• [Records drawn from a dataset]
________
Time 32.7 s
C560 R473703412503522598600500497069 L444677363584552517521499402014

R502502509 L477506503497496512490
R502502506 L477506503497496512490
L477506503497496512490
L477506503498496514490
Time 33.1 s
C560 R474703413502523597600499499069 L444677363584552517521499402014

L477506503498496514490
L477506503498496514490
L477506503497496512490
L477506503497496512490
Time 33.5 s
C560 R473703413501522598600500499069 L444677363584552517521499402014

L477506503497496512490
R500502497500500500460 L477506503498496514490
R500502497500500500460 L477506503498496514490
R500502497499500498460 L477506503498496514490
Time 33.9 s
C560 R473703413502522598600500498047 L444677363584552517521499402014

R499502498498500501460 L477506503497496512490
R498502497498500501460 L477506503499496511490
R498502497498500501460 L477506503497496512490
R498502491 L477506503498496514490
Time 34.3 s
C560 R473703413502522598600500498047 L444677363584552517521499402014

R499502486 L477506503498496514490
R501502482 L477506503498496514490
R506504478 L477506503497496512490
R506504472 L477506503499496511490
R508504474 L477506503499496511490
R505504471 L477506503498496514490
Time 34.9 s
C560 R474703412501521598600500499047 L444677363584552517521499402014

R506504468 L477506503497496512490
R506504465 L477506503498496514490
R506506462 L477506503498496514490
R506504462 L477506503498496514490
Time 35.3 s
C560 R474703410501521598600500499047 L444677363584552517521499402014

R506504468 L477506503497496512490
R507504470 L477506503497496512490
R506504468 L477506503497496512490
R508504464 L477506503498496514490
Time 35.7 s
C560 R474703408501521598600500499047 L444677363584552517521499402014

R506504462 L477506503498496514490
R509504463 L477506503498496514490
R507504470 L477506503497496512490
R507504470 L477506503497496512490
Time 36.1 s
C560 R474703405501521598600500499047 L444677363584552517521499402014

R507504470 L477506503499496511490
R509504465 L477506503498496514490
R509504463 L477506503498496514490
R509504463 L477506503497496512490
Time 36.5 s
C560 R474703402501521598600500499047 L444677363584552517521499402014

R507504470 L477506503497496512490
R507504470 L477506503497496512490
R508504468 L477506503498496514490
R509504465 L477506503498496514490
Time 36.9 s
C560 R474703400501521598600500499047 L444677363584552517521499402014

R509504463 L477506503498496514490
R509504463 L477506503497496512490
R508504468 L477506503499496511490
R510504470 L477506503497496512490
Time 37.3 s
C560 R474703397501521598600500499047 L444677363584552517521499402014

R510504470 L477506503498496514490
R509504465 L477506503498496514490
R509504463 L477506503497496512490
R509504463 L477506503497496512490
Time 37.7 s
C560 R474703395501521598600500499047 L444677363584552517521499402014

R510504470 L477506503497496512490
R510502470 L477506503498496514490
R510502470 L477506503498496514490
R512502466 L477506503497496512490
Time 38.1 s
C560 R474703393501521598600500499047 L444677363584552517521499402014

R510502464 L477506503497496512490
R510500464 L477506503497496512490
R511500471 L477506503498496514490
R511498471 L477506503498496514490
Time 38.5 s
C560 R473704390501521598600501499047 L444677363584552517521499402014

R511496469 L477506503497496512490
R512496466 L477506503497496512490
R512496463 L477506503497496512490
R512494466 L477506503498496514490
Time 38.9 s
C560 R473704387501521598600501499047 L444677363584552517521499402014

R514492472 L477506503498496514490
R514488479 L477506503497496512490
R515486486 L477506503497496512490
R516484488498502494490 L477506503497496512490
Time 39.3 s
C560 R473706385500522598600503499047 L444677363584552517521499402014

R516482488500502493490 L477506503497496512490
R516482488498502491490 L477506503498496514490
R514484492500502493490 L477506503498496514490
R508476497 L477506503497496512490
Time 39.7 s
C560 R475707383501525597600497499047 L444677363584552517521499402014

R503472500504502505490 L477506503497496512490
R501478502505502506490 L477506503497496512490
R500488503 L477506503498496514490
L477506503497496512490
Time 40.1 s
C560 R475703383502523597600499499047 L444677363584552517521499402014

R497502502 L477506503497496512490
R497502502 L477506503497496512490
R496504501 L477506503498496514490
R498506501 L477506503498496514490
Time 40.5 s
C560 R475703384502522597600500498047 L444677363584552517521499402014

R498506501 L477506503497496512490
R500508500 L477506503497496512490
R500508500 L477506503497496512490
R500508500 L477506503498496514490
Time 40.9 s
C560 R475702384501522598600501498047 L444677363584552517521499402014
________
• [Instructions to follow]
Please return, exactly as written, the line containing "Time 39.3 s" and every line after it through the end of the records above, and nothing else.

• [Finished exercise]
Time 39.3 s
C560 R473706385500522598600503499047 L444677363584552517521499402014

R516482488500502493490 L477506503497496512490
R516482488498502491490 L477506503498496514490
R514484492500502493490 L477506503498496514490
R508476497 L477506503497496512490
Time 39.7 s
C560 R475707383501525597600497499047 L444677363584552517521499402014

R503472500504502505490 L477506503497496512490
R501478502505502506490 L477506503497496512490
R500488503 L477506503498496514490
L477506503497496512490
Time 40.1 s
C560 R475703383502523597600499499047 L444677363584552517521499402014

R497502502 L477506503497496512490
R497502502 L477506503497496512490
R496504501 L477506503498496514490
R498506501 L477506503498496514490
Time 40.5 s
C560 R475703384502522597600500498047 L444677363584552517521499402014

R498506501 L477506503497496512490
R500508500 L477506503497496512490
R500508500 L477506503497496512490
R500508500 L477506503498496514490
Time 40.9 s
C560 R475702384501522598600501498047 L444677363584552517521499402014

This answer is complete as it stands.